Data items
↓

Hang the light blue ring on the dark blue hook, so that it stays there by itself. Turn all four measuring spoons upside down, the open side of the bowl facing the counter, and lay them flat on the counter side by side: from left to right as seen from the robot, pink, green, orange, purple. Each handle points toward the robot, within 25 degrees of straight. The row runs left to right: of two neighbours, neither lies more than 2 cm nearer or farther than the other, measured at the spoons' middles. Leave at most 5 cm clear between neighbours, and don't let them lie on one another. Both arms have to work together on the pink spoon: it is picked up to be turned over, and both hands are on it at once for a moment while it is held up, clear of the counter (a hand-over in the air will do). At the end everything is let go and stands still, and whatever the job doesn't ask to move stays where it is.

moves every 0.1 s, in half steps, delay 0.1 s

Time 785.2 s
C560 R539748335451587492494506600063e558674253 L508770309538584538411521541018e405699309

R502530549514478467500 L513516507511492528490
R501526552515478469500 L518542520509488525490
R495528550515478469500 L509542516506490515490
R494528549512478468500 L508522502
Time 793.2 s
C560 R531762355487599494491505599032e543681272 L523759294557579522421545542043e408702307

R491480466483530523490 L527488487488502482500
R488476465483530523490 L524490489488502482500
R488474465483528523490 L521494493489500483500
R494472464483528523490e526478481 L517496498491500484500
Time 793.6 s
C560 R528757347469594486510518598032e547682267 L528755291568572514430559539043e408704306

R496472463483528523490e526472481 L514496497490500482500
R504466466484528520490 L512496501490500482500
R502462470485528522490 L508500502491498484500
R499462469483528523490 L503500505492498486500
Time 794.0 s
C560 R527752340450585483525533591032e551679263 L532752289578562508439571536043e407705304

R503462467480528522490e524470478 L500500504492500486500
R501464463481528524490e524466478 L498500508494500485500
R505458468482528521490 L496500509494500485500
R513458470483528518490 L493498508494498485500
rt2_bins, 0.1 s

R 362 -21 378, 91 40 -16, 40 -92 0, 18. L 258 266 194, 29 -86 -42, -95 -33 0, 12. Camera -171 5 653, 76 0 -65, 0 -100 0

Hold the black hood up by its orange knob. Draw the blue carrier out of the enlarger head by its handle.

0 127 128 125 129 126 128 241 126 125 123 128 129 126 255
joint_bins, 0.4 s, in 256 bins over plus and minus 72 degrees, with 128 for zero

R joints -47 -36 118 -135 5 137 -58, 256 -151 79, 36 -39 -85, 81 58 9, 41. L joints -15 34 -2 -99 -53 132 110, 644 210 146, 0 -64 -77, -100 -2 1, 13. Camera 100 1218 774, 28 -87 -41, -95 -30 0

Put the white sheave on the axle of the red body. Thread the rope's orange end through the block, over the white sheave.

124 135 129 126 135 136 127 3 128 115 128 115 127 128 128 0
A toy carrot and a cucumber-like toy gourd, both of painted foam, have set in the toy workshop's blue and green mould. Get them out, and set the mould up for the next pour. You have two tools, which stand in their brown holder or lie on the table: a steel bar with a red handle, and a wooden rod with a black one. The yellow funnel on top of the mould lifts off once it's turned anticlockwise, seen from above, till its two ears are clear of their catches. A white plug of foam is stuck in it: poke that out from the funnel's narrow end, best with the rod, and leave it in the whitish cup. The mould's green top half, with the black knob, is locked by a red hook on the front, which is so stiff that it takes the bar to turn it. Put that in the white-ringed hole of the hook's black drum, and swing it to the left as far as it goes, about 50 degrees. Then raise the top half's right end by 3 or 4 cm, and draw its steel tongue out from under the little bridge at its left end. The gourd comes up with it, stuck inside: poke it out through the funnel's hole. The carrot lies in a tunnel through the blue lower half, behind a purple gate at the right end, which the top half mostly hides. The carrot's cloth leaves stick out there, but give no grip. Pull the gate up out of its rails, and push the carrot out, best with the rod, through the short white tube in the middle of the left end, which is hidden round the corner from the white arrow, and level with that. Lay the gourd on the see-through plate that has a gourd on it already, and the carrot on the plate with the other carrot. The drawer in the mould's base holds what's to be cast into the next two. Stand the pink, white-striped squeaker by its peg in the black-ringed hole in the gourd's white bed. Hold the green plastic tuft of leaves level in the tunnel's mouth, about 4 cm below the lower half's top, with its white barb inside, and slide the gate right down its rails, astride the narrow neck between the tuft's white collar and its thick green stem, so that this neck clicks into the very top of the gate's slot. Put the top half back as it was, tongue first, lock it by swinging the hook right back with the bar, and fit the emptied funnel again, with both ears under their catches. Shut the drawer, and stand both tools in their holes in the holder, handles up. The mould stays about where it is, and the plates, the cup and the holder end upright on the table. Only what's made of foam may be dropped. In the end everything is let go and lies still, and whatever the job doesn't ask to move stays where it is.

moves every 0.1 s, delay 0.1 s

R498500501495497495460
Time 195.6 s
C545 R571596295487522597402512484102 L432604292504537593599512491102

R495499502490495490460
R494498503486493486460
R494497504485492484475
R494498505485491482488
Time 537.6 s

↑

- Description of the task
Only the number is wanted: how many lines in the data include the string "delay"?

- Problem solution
2